From The Ladies Companion (London: 1751) fifth edition with large additions, Vol. II pp. 383-4. Source: Ivan Day's blog Food History Jottings.


Date: Wednesday, 29 January 2014
Time: 19:00
Venue:  Delfina Foundation

To complement the exhibition and residencies that form part of The Politics of Food, Delfina Foundation hosts Subtleties and Warnings: Power and the Edible Grotesque with resident artist Candice Lin.

Resident artist Candice Lin’s ten-course banquet will present a contemporary take on the medieval edible sculptures known as subtleties — fantastical, bizarre, or illusionistic foods — and warnings, a specific kind of sugar-based subtlety.

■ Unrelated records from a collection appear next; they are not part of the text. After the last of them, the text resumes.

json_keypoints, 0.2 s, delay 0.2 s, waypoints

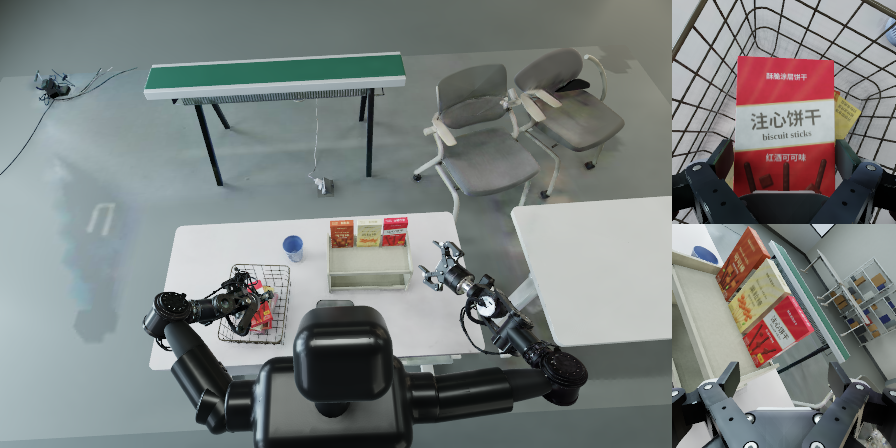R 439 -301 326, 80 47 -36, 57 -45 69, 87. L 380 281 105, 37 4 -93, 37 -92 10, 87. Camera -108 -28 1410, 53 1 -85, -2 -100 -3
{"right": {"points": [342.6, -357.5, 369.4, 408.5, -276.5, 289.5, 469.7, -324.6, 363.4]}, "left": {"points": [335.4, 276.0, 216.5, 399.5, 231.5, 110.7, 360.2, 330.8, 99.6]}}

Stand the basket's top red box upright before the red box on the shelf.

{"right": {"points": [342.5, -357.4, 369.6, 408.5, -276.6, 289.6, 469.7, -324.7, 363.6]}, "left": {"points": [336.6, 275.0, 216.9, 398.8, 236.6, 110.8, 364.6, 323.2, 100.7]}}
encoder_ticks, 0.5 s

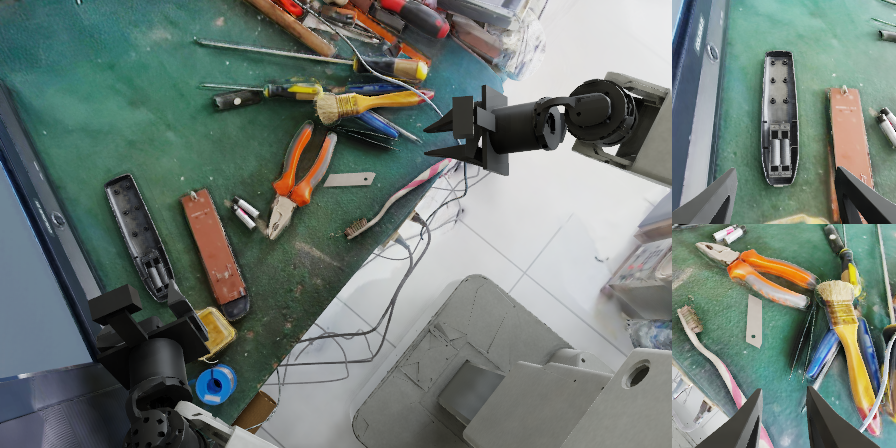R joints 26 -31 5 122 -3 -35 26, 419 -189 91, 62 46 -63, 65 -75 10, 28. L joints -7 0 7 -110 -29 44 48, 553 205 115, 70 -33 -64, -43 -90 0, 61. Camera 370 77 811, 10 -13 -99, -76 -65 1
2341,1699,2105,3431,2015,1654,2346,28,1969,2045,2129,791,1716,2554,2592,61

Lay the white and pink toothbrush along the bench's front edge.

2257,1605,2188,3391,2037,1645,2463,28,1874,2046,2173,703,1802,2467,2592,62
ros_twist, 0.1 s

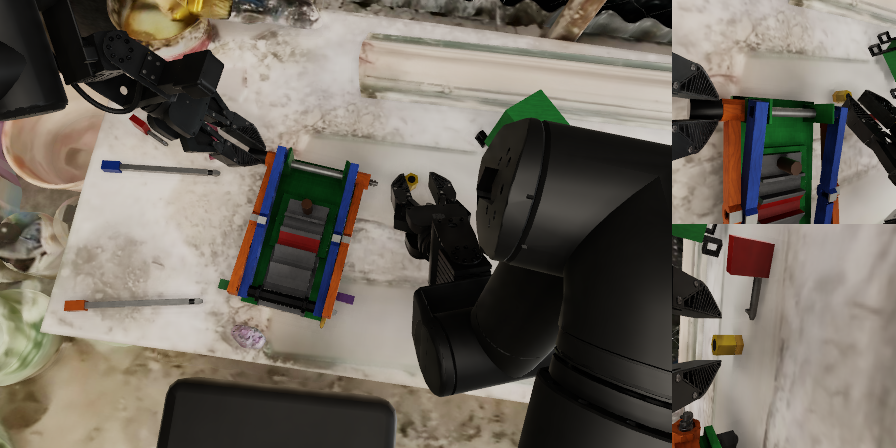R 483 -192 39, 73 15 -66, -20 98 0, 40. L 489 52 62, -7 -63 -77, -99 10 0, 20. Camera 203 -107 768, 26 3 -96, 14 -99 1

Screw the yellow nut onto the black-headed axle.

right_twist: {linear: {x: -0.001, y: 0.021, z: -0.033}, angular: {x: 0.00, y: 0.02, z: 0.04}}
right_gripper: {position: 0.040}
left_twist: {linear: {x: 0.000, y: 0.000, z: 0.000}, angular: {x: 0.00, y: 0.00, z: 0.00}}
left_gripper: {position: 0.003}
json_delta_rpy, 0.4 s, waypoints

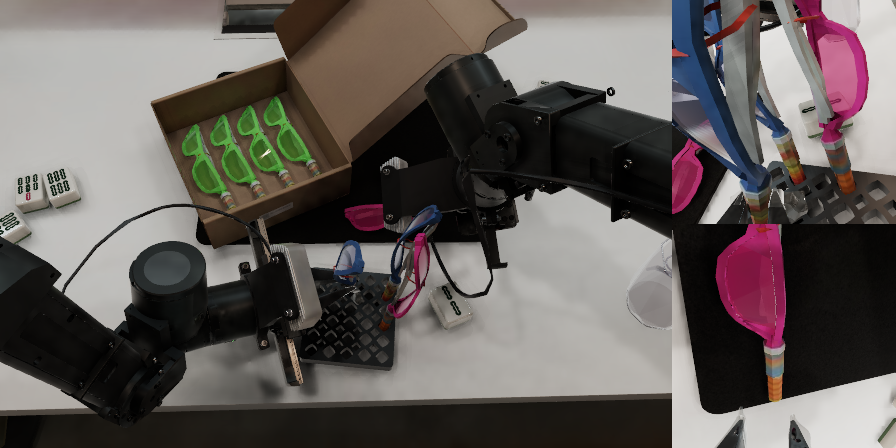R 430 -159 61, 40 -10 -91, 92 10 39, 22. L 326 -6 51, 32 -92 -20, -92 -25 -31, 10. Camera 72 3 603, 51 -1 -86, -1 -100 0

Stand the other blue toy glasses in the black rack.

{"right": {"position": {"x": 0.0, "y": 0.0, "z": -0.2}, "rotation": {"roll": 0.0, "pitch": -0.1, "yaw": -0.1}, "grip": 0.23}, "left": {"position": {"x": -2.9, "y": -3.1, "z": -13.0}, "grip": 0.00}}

In the middle ages, kings would commission elaborate tableaus to impress and intimidate allies, evoking wonder, awe, disgust, and fear through the ingenious dishes served: mythical beasts — unicorns, cockentrice, and other chimera, fashioned by sewing various animals together; pastries sculpted into ships, castles, and stags; edible foods made to appear rotten and cooked foods made to appear raw; and sugar figurines in the shape of political enemies.

Drawing on Tudor courts, vernacular Chinese cookery, and books and films including Satyricon, The Baron in the Trees, and Snow White and the Seven Dwarfs, Lin will stage a feast of discrepant bodies, dysmorphic forms, and warnings — all of them good to eat.